Längst werden wir hier darauf vorbereitet und kriegen es auch vorgeführt, dass auch die durch die Corona-Pandemie verschärfte Krise wieder bedeutet, dass Konzerne mit Milliarden in Form von günstigen Krediten oder Kaufprämien unterstützt werden, während gleichzeitig Arbeiter*innen in die Erwerbslosigkeit geworfen werden, das Sozialsystem weiter geschliffen wird, die Grundrente aufgeschoben und auch sonst munter weiter von unten nach oben verteilt wird.
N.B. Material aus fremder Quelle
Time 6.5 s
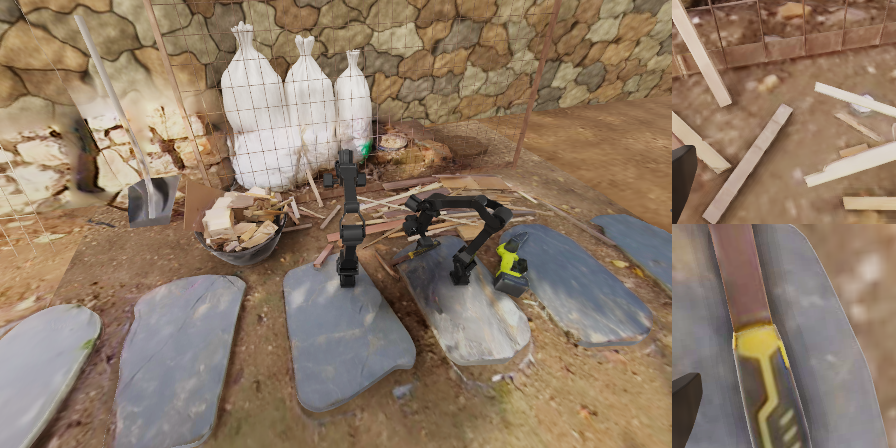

Oben drauf werden weitere Milliarden investiert, damit die BRD in Zukunft auch bei einem Atomkrieg munter mitmachen kann. (Artikel in der Süddeutschen Zeitung)

Die Rolle, die die herrschende Klasse uns in ihren stetigen Konflikten um Rohstoffe, Einfluss, Macht und Märkte zugedacht hat ist klar: malochen, konsumieren, fresse halten, töten und sich umbringen lassen.

Nehmen wir uns also an den Kämpfen in den USA ein Beispiel. Auch hier gibt es genug Gründe.

Ein Demonstrant in Atlanta steht mit einem eroberten Polizeischild auf einem brennenden Polizeiauto

Im Gedenken an Breonna Taylor, George Floyd und allen anderen, die durch den Terror von Polizei und anderen Faschist*innen in den USA ermordet wurden!

Im Gedenken an Oury Jalloh und Amad Ahmad und allen anderen, die durch den Terror von Polizei und anderen Faschist*innen in der BRD ermordet wurden!

Im Gedenken an alle, die durch Rassismus, Nationalismus, Antisemitismus, Sexismus und Imperialismus umgekommen sind!

Im Gedenken an all jene, die im Kampf gegen diese Zustände ermordet wurden und gefallen sind!

Eine andere Welt ist möglich und nötig!